In this post, Liz Morrish argues that public universities need to make their voices heard in the forthcoming General Election. Universities are coming under undue criticism from the media, politicians, and from new private entrants to the higher education sector.
In his Times Higher editorial this week, John Gill writes
that higher education has been ‘weaponized’ as an issue for the forthcoming
General Election. This eventuality might now be contemplated ruefully by the
nation’s Vice Chancellors who, in future, might be careful what they wish for.
After years of relative invisibility in the public sphere,
mentions of universities in politics and the media are now as frequent as
mentions of cricket. The optimists among us can congratulate ourselves that
this signals a welcome democratization of higher education. Those with a glass
half empty may point out that much of the publicity is damaging to the
reputation of the sector. Politicians from all quarters have charged
universities with failing to address social inequality, failing to turn out
employable graduates, failing to teach relevant courses, failing to prevent student
radicalisation, failing to prevent illegal immigration, failing to give value
for money, failing to tackle sexual assault on campus, failing to protect free speech. Day after day, we learn
that universities are failing, failing, failing. Indeed, only 38% of MPs think
that universities spend money efficiently, according to a recent report. This
does not bode well for the inevitable review of spending after the 2015
election.
And yet, the UK has possibly the most successful higher
education system in the world, so it is worrying when we see the frequency, and
the glee, with which these accusations are levelled. It seems that with increased
student numbers and £9000 tuition fees has arrived more searching scrutiny, and
often misplaced criticism.
Student satisfaction, according to HEFCE, is at a 10 year
high with a headline-grabbing figure of 86% of students who are satisfied with
their course. It is worth bearing in mind that this is 4 percentage points
higher than the 2013 figures of satisfaction ratings for i-phones, and we all
know how much students cherish those. So students who may appear to be victims
of an inflated fee regime, and debts that may never be discharged, may, paradoxically,
be the beneficiaries of a new priority of satisfying the ‘customer’.
There is no doubt that marketization, especially since the
2010 Browne Review, has propelled universities into a student satisfaction arms
race. Superb ensuite student residences have colonized any brown field site
available. Sports facilities will never rival those in the US, but are
improving. Libraries, wifi-enabled, reconfigurable teaching spaces and climbing
walls have thrust upwards and outwards in a kind of Great University Build
Off.
And yet, as one Twitter commentator has observed, the
vultures are circling. Private providers want a share of the action, or, more
importantly, the money. Thursday saw a salvo from a leading champion of private higher education that public universities cannot afford to ignore. It contains an
echo of President Obama’s recent question: “Why does college cost so much”. BPP,
a private university which specializes in Law, Health, Business and Finance
courses, thinks that publicly-funded universities waste money. Carl Lygo, the
Vice Chancellor, is delighted to tell us that BPP charges between
£12,000-£18,000 for the whole undergraduate degree to home and EU students.

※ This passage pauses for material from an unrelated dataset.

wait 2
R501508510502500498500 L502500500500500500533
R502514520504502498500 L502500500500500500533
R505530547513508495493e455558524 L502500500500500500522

In a sense, Vice Chancellors set themselves up for this
when, on 2nd February, their representative organisation,
Universities UK, attempted via the letters page of The Times, to stifle Labour
rumblings of a tuition fee cut to £6000. Their case against what is still only
a rumour about a policy, is that it would compromise the student experience.
Furthermore, it would require £10bn of additional public funding to close the
gap, and would consequently leave universities vulnerable to future cuts to
public spending.
So why are public universities so dependent on tuition fees
in the region of £9000? Firstly, post Browne Review, courses other than science
and medicine receive no public investment; the money only comes in to
universities as fee-bearing students are recruited. Secondly, universities have
a mission to teach, but also to conduct research. Private universities do not,
to any significant extent, undertake research, and none was entered in the 2014
Research Excellence Framework. Their
focus is on credentialing, rather than developing the next generation of
scholars. How else do they cut costs? We can speculate, but a trawl around
BPP’s website does not readily lead the enquirer to any member of staff. At
their Nottingham Study Centre, we are told that qualified tutors are ‘dedicated
to your exam success’, and that ‘you'll also have access to their mobile
numbers’. Indeed, if these are contingent
staff, that might be your only option in securing academic advice.
Facilities ? They boast a snack vending machine.
In advance of the election, with Labour policy on higher
education as yet unpublished, and Lib-Dem policy in a holding pattern, it is
time for universities to make the case for public education. One thing that
unites Vice Chancellors, academic staff and students is fear of massive cuts to
higher education after the election. The question of how universities should be
funded, sadly, is more likely to divide them.